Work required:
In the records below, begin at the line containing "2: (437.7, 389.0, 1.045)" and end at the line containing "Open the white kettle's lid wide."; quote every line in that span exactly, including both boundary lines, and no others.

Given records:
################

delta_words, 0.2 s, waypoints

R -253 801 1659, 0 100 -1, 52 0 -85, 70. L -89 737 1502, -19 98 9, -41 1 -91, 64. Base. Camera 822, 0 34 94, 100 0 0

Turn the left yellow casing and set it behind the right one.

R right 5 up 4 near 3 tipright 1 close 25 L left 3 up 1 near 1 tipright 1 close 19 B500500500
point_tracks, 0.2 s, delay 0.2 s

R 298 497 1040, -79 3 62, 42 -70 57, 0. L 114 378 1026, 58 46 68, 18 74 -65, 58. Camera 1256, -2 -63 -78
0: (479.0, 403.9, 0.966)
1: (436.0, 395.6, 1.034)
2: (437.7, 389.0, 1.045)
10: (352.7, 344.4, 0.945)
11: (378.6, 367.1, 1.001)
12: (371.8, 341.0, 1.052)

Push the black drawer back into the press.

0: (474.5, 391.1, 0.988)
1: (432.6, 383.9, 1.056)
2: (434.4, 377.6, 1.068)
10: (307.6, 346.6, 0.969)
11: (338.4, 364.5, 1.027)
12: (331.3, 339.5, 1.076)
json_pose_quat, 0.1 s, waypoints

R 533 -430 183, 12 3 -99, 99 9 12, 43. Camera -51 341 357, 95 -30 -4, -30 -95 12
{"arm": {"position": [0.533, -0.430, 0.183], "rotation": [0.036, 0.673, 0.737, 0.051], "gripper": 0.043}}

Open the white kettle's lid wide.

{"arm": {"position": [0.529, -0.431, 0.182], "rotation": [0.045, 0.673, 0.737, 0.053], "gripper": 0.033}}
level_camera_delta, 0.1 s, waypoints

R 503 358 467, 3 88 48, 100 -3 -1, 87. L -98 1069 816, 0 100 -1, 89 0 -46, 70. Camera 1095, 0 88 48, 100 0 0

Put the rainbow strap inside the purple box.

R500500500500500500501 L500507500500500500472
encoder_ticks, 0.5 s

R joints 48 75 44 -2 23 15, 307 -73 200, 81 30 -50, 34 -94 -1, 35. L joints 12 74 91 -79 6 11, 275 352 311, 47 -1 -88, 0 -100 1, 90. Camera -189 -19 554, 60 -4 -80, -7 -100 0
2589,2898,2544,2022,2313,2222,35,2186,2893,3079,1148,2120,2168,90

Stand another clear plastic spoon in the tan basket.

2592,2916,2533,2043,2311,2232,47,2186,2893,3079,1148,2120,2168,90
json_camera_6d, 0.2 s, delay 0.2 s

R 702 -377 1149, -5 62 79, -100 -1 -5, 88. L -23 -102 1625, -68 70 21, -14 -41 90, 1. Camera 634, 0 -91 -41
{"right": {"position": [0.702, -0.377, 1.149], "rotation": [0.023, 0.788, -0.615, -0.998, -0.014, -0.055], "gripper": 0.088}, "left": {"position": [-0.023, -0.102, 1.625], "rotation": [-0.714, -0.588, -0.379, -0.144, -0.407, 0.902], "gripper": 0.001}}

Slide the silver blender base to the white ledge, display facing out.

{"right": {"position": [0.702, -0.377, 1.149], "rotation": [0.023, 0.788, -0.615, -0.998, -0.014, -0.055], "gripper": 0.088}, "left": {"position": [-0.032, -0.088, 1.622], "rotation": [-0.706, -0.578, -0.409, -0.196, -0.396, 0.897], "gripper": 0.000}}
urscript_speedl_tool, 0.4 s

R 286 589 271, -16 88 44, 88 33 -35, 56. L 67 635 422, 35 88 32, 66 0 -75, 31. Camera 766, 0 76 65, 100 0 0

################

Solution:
2: (437.7, 389.0, 1.045)
10: (352.7, 344.4, 0.945)
11: (378.6, 367.1, 1.001)
12: (371.8, 341.0, 1.052)

Push the black drawer back into the press.

0: (474.5, 391.1, 0.988)
1: (432.6, 383.9, 1.056)
2: (434.4, 377.6, 1.068)
10: (307.6, 346.6, 0.969)
11: (338.4, 364.5, 1.027)
12: (331.3, 339.5, 1.076)
json_pose_quat, 0.1 s, waypoints

R 533 -430 183, 12 3 -99, 99 9 12, 43. Camera -51 341 357, 95 -30 -4, -30 -95 12
{"arm": {"position": [0.533, -0.430, 0.183], "rotation": [0.036, 0.673, 0.737, 0.051], "gripper": 0.043}}

Open the white kettle's lid wide.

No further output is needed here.